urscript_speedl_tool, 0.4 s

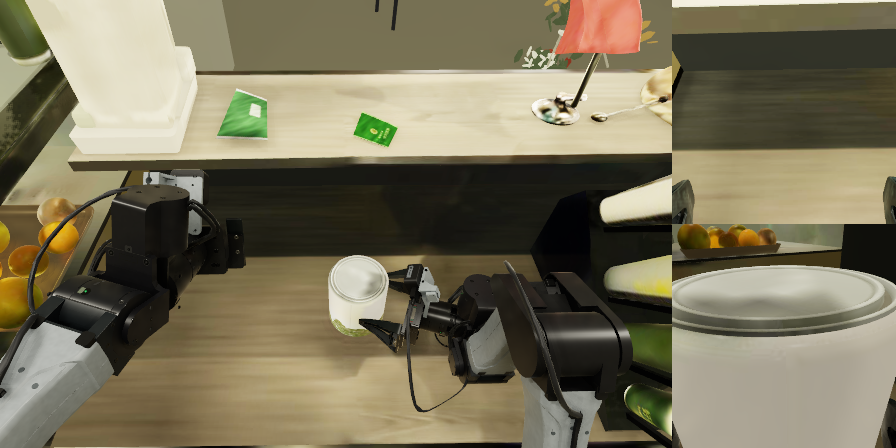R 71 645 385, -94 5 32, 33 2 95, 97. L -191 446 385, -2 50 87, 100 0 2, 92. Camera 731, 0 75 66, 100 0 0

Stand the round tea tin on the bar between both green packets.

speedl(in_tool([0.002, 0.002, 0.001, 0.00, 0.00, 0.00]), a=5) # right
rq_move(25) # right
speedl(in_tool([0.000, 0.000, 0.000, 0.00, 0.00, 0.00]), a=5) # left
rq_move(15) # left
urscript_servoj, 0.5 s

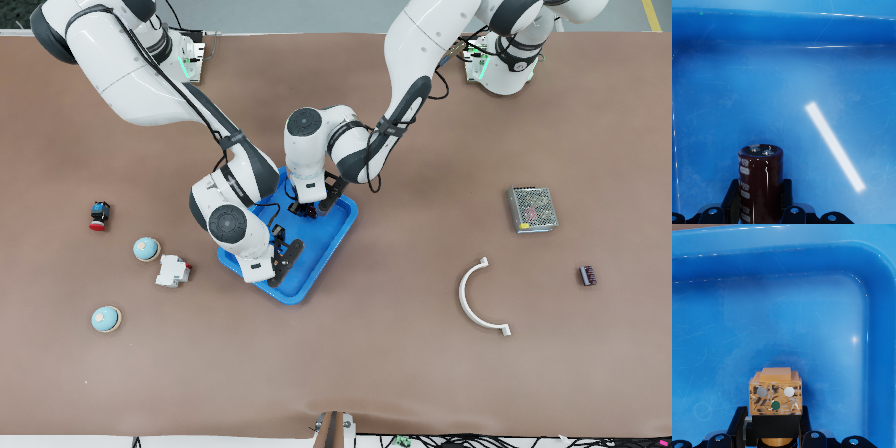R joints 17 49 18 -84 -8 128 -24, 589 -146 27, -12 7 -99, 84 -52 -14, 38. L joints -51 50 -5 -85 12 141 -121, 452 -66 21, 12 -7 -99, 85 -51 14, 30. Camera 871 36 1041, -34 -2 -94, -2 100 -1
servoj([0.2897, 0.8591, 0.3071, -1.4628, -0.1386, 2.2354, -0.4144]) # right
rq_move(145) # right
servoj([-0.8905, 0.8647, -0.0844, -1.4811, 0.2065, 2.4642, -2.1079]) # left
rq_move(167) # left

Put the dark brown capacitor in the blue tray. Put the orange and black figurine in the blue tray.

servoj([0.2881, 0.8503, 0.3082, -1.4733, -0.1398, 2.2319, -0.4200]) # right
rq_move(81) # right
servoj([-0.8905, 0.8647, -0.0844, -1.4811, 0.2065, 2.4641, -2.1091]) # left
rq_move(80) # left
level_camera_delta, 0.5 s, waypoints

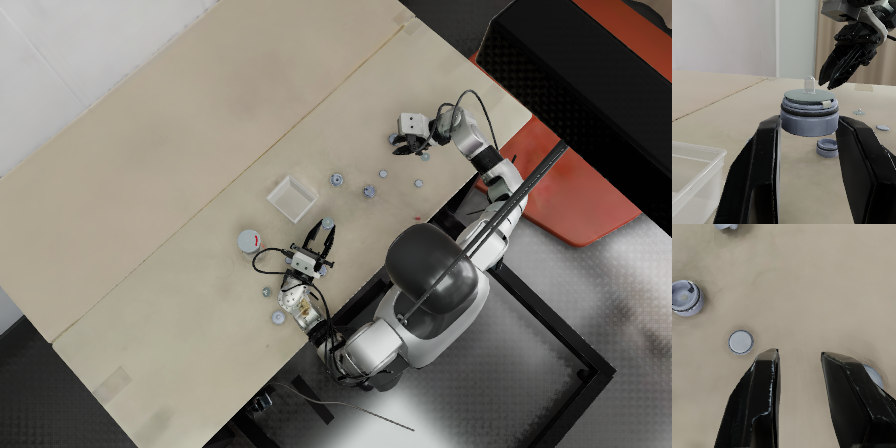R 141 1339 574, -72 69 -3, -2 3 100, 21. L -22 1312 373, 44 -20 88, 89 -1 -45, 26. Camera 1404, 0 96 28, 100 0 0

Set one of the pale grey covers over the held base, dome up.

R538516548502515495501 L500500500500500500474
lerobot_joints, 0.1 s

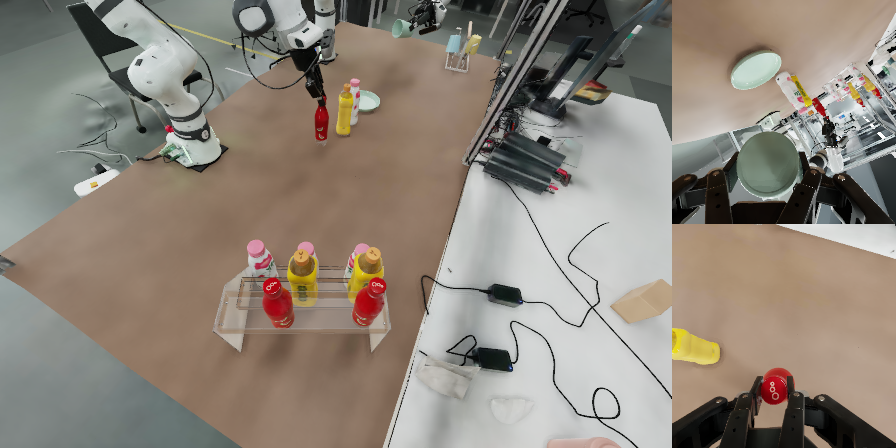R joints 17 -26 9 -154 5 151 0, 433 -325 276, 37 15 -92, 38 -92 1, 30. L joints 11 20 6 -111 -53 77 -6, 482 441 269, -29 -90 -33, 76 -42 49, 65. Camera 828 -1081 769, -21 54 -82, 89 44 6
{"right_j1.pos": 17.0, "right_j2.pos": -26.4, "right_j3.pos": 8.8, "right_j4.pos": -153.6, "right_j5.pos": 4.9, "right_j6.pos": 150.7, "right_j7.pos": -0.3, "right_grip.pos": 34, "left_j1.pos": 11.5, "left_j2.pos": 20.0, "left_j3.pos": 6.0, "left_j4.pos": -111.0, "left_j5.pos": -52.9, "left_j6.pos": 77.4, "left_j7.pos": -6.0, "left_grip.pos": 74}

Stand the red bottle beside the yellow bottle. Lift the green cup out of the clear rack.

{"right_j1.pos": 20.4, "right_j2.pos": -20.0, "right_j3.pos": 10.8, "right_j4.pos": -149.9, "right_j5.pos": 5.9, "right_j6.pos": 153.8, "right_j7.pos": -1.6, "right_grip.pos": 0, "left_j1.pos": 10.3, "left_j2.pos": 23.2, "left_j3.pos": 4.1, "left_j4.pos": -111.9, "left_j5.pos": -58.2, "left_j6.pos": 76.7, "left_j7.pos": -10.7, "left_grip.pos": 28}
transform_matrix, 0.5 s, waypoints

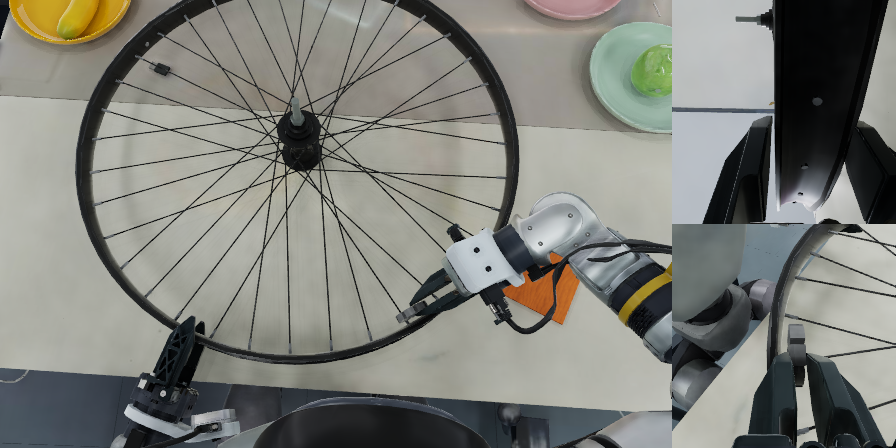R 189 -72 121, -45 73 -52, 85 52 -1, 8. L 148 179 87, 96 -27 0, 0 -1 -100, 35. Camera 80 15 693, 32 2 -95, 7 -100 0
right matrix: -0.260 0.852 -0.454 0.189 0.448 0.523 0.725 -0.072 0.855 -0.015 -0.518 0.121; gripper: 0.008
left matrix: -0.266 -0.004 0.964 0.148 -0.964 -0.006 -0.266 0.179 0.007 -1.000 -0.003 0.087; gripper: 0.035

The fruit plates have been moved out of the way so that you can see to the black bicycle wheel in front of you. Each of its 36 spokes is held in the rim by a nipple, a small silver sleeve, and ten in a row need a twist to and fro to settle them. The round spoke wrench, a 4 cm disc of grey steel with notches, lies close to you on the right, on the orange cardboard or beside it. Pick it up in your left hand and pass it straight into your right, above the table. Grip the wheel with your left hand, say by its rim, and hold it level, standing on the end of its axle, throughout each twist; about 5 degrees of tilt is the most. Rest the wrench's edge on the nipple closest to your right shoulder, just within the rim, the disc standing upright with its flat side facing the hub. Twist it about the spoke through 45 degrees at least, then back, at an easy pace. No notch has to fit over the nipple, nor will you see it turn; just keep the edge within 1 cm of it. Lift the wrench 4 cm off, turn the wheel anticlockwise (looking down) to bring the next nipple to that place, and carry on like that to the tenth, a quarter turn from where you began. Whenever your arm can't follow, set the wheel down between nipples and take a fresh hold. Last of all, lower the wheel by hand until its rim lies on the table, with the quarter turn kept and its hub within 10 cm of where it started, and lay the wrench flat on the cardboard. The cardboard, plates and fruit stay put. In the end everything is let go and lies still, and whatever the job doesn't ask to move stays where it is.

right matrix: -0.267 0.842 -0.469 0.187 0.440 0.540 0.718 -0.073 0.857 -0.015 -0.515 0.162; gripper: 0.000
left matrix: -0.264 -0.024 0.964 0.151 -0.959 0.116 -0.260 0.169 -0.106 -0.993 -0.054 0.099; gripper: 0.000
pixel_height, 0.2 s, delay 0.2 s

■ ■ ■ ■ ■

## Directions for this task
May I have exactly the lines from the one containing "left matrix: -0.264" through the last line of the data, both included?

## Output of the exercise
left matrix: -0.264 -0.024 0.964 0.151 -0.959 0.116 -0.260 0.169 -0.106 -0.993 -0.054 0.099; gripper: 0.000
pixel_height, 0.2 s, delay 0.2 s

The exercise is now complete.